1) Pick first k elements and create a Self-Balancing Binary Search Tree (BST) of size k.

2) Run a loop for i = 0 to n – k

…..a) Get the maximum element from the BST, and print it.

…..b) Search for arr[i] in the BST and delete it from the BST.

…..c) Insert arr[i+k] into the BST.

Time Complexity: Time Complexity of step 1 is O(kLogk). Time Complexity of steps 2(a), 2(b) and 2(c) is O(Logk). Since steps 2(a), 2(b) and 2(c) are in a loop that runs n-k+1 times, time complexity of the complete algorithm is O(kLogk + (n-k+1)*Logk) which can also be written as O(nLogk).

Answer 2

An Efficient Solution is based on the fact that sum of a subarray (or window) of size k can be obtained in O(1) time using the sum of previous subarray (or window) of size k.
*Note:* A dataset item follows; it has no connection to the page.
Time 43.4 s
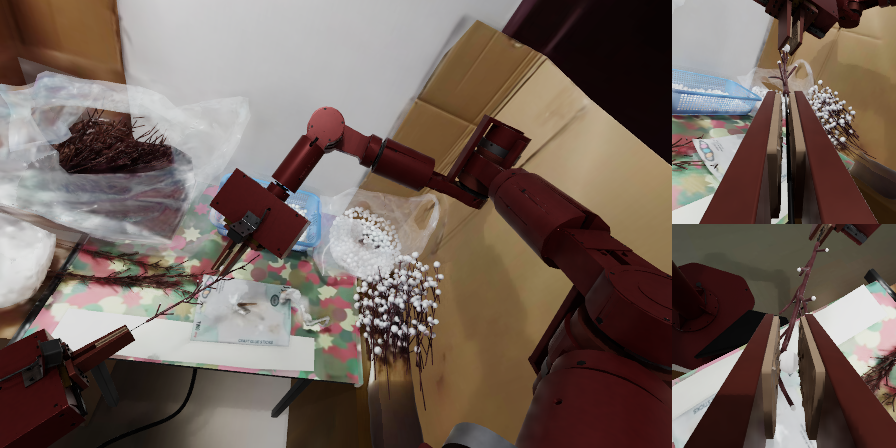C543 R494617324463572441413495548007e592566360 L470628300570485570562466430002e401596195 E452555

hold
Except the first subarray of size k, for other subarrays, we compute sum by removing the first element of the last window and adding the last element of the current window.

here is the implementation of the same

int maxSum(int arr[], int n, int k) 
{ 
// k must be greater 
if (n < k) 
{ 
   cout << "Invalid"; 
   return -1; 
} 

// Compute sum of first window of size k 
int res = 0; 
for (int i=0; i<k; i++) 
   res += arr[i]; 

// Compute sums of remaining windows by 
// removing first element of previous 
// window and adding last element of  
// current window. 
int curr_sum = res; 
for (int i=k; i<n; i++) 
{ 
   curr_sum += arr[i] - arr[i-k]; 
   res = max(res, curr_sum); 
} 

return res; 
 } 

Time Complexity : O(n) Auxiliary Space : O(1)

Source

Answer 3

int maxCrossingSum(int arr[], int l, int m, int h) 
{ 
    // Include elements on left of mid. 
    int sum = 0; 
    int left_sum = INT_MIN; 
    for (int i = m; i >= l; i--) 
    { 
        sum = sum + arr[i]; 
        if (sum > left_sum) 
          left_sum = sum; 
    } 

    // Include elements on right of mid 
    sum = 0; 
    int right_sum = INT_MIN; 
    for (int i = m+1; i <= h; i++) 
    { 
        sum = sum + arr[i]; 
        if (sum > right_sum) 
          right_sum = sum; 
    } 

    // Return sum of elements on left and right of mid 
    return left_sum + right_sum; 
} 

// Returns sum of maxium sum subarray in aa[l..h] 
int maxSubArraySum(int arr[], int l, int h) 
{ 
   // Base Case: Only one element 
   if (l == h) 
     return arr[l]; 

   // Find middle point 
   int m = (l + h)/2; 

   /* Return maximum of following three possible cases 
      a) Maximum subarray sum in left half 
      b) Maximum subarray sum in right half 
      c) Maximum subarray sum such that the subarray crosses the midpoint */
   return max(maxSubArraySum(arr, l, m), 
              maxSubArraySum(arr, m+1, h), 
              maxCrossingSum(arr, l, m, h)); 
} 

Explanation

Using Divide and Conquer approach, we can find the maximum subarray sum in O(nLogn) time. Following is the Divide and Conquer algorithm.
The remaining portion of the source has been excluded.